Seiring berjalannya waktu, Kanjeng Sinuhun PB X kemudian berinisiatif untuk mendirikan pasar Gede. Pembangunan pasar melibatkan arsitek Belanda, Thomas Karsten. Dari semenjak awal berdiri, pasar tersebut dibangun bertingkat. So, inilah yang kemudian menjadikan pasar tersebut sebagai pasar bertingkat pertama di Indonesia Kota Surakarta.
Pengerjaan pasar dimulai pada bulan Januari 1927. Beton dan material yang dibutuhkan oleh Karsten didatangkan dari Hollandsche Betonmaatschappij.
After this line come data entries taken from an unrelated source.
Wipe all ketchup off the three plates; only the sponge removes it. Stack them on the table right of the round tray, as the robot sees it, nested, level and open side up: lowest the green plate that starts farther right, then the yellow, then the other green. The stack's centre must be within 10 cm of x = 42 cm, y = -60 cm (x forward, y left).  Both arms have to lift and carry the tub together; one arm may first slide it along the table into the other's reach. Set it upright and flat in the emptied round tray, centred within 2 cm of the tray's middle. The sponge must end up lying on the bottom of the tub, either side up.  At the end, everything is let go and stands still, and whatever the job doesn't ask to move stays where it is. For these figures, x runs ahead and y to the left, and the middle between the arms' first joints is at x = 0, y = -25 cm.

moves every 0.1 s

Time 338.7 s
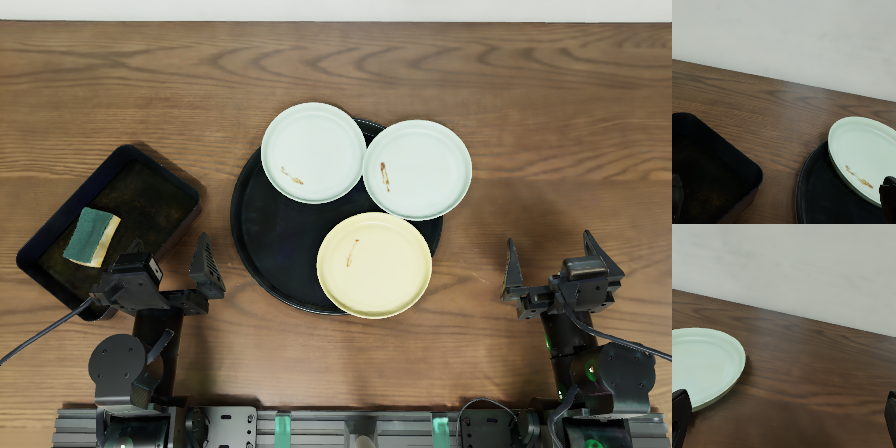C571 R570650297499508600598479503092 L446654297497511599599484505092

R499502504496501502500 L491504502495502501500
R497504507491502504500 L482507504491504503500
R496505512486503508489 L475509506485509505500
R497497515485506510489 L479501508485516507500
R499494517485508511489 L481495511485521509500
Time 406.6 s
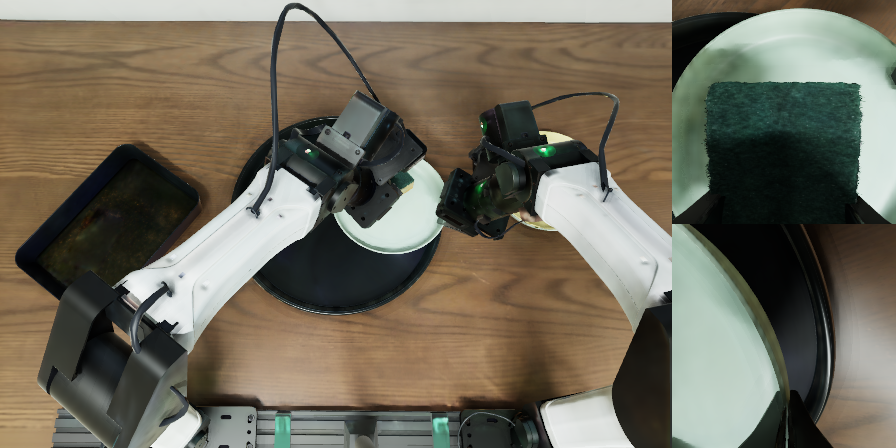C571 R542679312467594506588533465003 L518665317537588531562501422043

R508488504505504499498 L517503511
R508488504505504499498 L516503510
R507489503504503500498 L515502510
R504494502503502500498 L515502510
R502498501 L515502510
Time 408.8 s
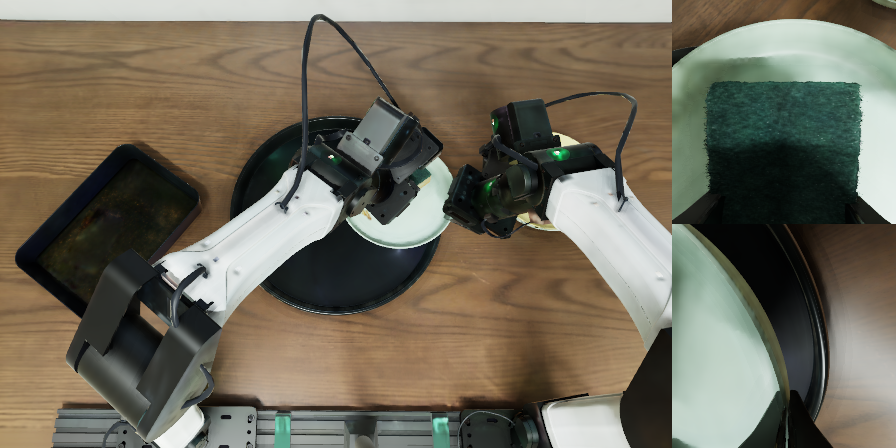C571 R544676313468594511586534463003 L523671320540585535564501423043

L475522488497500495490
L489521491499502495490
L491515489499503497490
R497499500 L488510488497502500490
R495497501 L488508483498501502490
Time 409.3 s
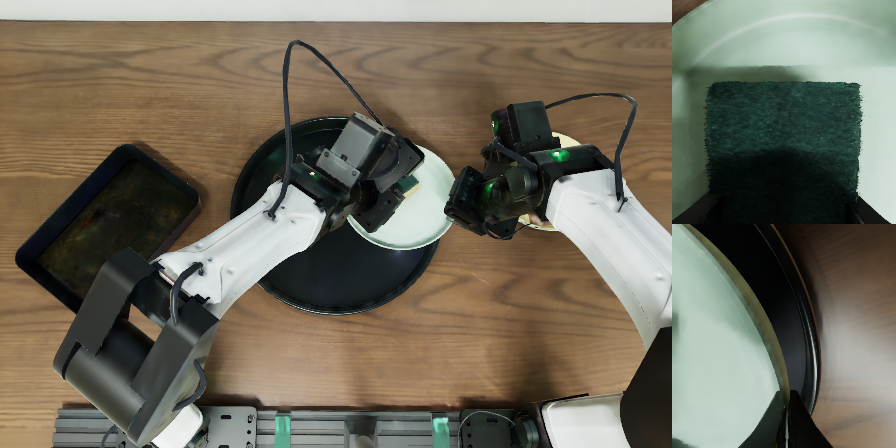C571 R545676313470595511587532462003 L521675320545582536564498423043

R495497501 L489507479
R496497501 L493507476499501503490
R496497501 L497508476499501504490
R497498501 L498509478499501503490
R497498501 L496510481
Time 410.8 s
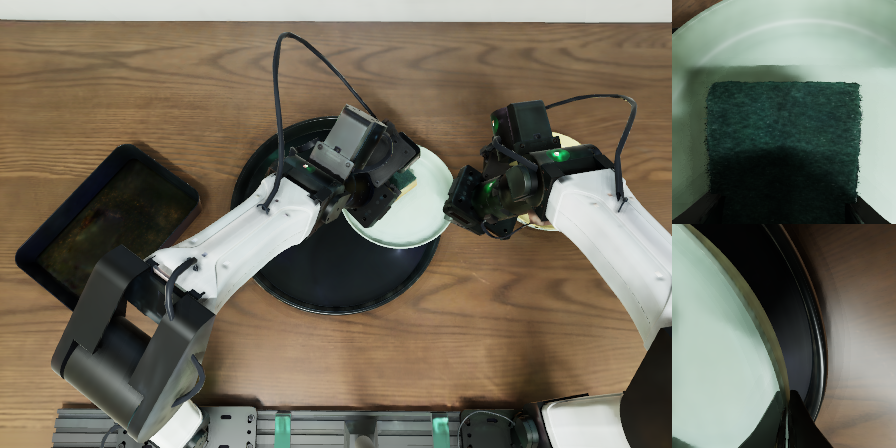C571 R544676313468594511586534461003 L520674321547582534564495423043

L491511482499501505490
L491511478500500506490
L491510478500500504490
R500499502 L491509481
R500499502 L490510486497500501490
Beberapa tahun kemudian PB X memilih tanggal 13 Januari 1930 sebagai hari baik untuk meresmikan pasar menurut perhitungan Jawa. Meski pada saat itu pembangunan pasar belum juga usai.Â
Pasar Gede dalam perjalanannya di kemudian hari digunakan sebagai alat adu domba oleh Belanda. Sehingga mengakibatkan konflik antar ras yang hingga pasca perang kemerdekaan Indonesia aroma gesekan antar ras dan suku masih saja menjadi pemantik kuat konflik antar warga.
Sebagaimana arsitektur Belanda pada umumnya, Pasar Gede Hardjonegoro dirancang menggunakan sirkulasi udara dan alur pencahayaan alami. Terlihat dengan jelas dari bangunan pasar yang pada tahun 1949 telah direnovasi ulang oleh pemerintah Indonesia akibat perusakan oleh Belanda pada masa perang kemerdekaan.
Di sebelah selatan pasar kita dapat menjumpai bangunan bernuansa Tionghoa. Didominasi cat berwarna merah, berdiri begitu unik: Klenteng Tien Kok Sie berhimpitan dengan bangunan modern dengan konstruksi yang lebih tinggi.Â
Konon, sebelum menjadi tempat ibadah resmi umat Tridharma (Budha, Konghucu, dan Taoisme) klenteng Tien Kok Sie merupakan rest area bagi para warga Tionghoa yang baru saja turun merapatkan kapalnya di pinggir Sungai Pepe.Â
Keberadaan altar Thian Sian Sing Bo atau Dewi laut menjadi bukti bahwa pada masa dahulu Soeracarta merupakan kota pelabuhan. Masyarakat Tionghoa memuja Dewi Laut. Mereka bersembahyang supaya diluputkan dari marabahaya pada saat berlayar.